On the other hand, in the EGR cut region, the exhaust control valve 16 is closed to perform exhaust at the opening/closing timing of the first exhaust valve 5 (early closing), and the intake control valve 15 is opened to perform the opening/closing timing of the second intake valve 4 (early opening). ), the overlap period after top dead center TDC is shortened and the amount of intake air is ensured. By shortening this overlap period, the amount of exhaust gas remaining in the cylinder 2 is reduced when transitioning from the exhaust stroke to the intake stroke. At that time, even if the exhaust control valve 16 is fully closed to cut the internal EGR, the second
When the exhaust valve 6 opens, high pressure exhaust gas flows into the exhaust control valve 1.
6 and flows back into the cylinder during the overlap period when the cylinder pressure decreases, resulting in internal EGR.
Since the diameter of 0 is made small to reduce the volume,
The amount of exhaust gas remaining in the second exhaust port 10 is reduced to ensure combustion stability when the exhaust control valve 16 is fully closed, especially when idling.

In the above embodiment, the two intake valves 3.4 and the intake control valve 15 are arranged, and the intake timing is also changed in accordance with the EGR region to obtain stratification. , this is not essential and the timing may not be changed and intake air may be introduced by one intake valve.

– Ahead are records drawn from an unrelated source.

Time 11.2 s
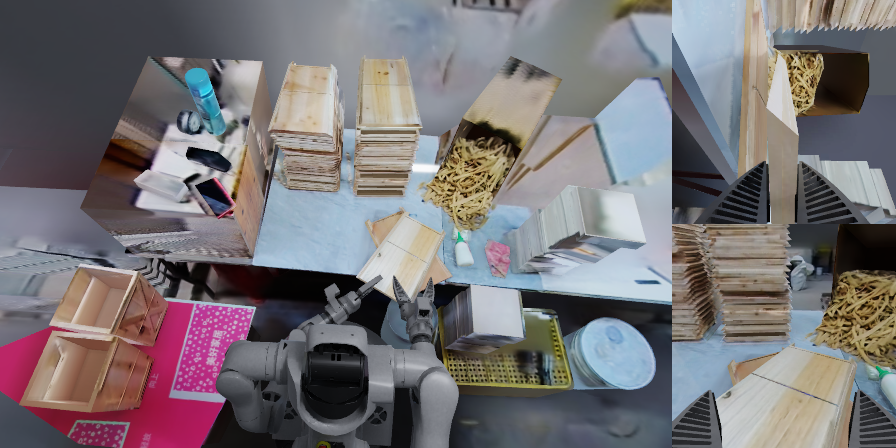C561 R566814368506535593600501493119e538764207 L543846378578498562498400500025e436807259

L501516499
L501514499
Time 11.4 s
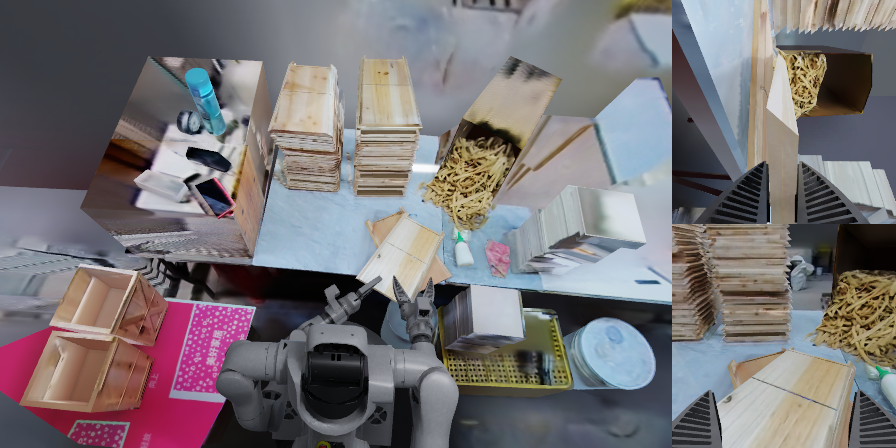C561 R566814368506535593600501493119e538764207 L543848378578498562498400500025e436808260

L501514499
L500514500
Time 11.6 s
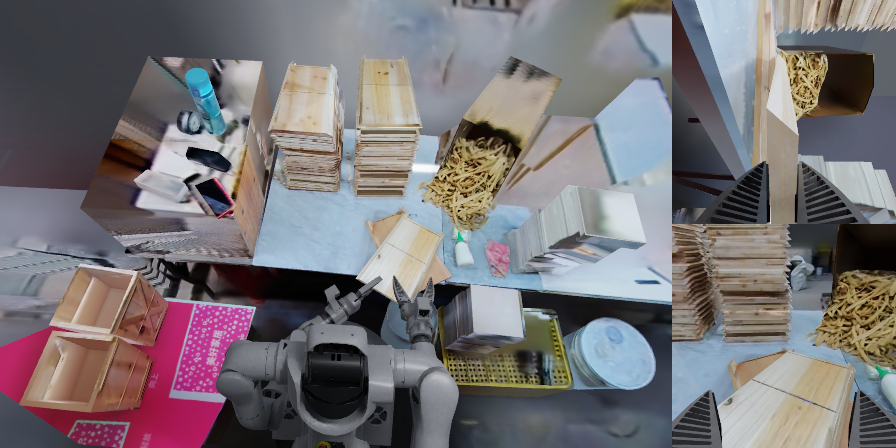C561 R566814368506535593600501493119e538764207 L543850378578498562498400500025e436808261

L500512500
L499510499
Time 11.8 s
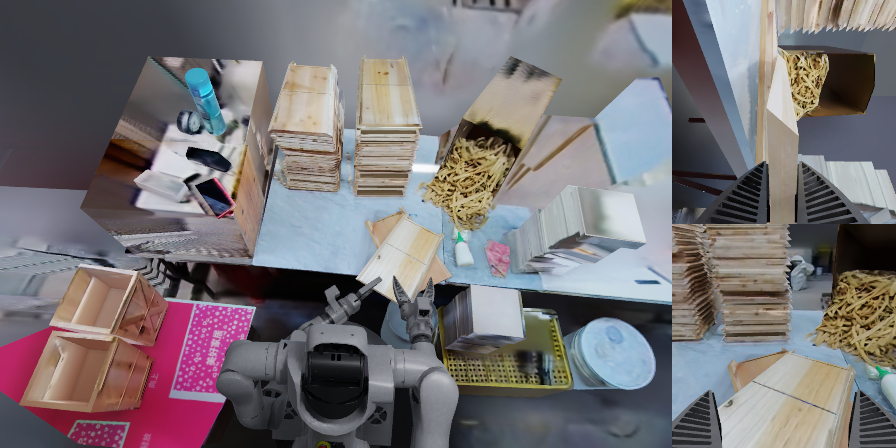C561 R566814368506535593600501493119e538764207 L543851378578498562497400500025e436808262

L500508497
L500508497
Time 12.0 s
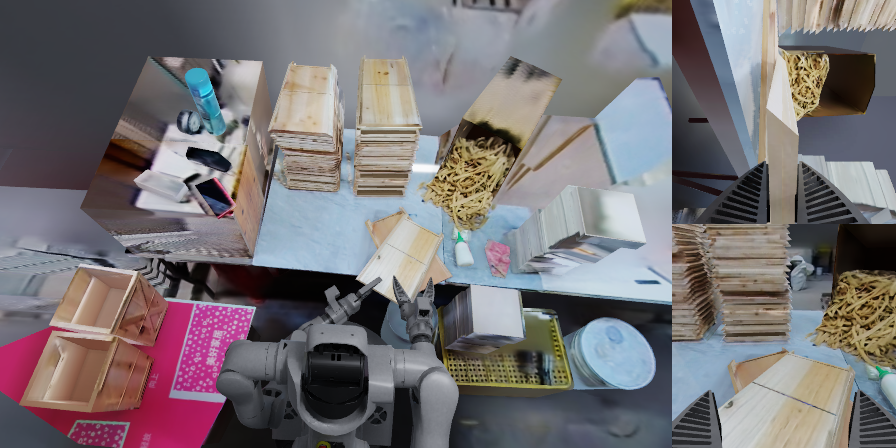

Furthermore, in the above embodiment, EGR is cut in a high load region, but this is done to prevent knocking, since an increase in intake air temperature caused by exhaust gas tends to cause knocking. In an engine that performs supercharging, the exhaust control valve 16 may be opened. On the other hand, the second exhaust port 10 upstream of the exhaust control valve 16 of each cylinder 2 in a multi-cylinder engine may be communicated through a communication path to improve the distribution of exhaust gas between cylinders.

(Effects of the Invention) According to the present invention as described above, the valve overlap period with the intake valve is set to be large for one of the plurality of exhaust valves for the cylinder, and the valve overlap period with the intake valve is set to be large. While introducing υ gas from the exhaust port, an exhaust control valve for adjusting the amount of exhaust gas introduced into the combustion chamber is provided at the exhaust port corresponding to the exhaust valve with a large valve overlap period. By configuring the diameter of the exhaust port provided with the control valve to be smaller than other exhaust ports, when the exhaust control valve is closed, such as when idling, the exhaust port for this exhaust control valve has a small diameter. , its volume is small, and by reducing the amount of exhaust gas flowing in and out, it lowers the internal EGR rate and improves combustion stability, ensuring good drivability. It is possible to adjust the EGR rate with a simple structure and with high accuracy depending on the situation.

[Brief explanation of the drawing]

Fig. 1 is a conceptual diagram of an engine combustion control device according to an embodiment of the present invention, Fig. 2 is a characteristic diagram showing an example of valve timing settings, and Fig. 3 is an example of opening/closing control of exhaust and intake control valves depending on the load. FIG. 4 is a characteristic diagram showing an example of opening/closing control of exhaust and intake control valves with respect to engine speed. 1...Engine, 2...Cylinder, 5.6
...Exhaust valve, 9.10...Exhaust port, 13...Exhaust passage, 16...Exhaust control valve, 19...Control unit. Figure 1 Figure 2 Figure 3 Figure 4

Claims (1)

[Claims] (1) Each cylinder has multiple exhaust valves, and at least one of them has a large valve overlap period with the intake valve to introduce exhaust gas from the exhaust port into the combustion chamber into the intake stroke. An exhaust control valve that adjusts the amount of exhaust gas introduced into the combustion chamber is provided at the exhaust port corresponding to the exhaust valve with a large overlap period set, and the diameter of the exhaust port equipped with the exhaust control valve is set to the other exhaust port. An engine combustion control device characterized by being set smaller than.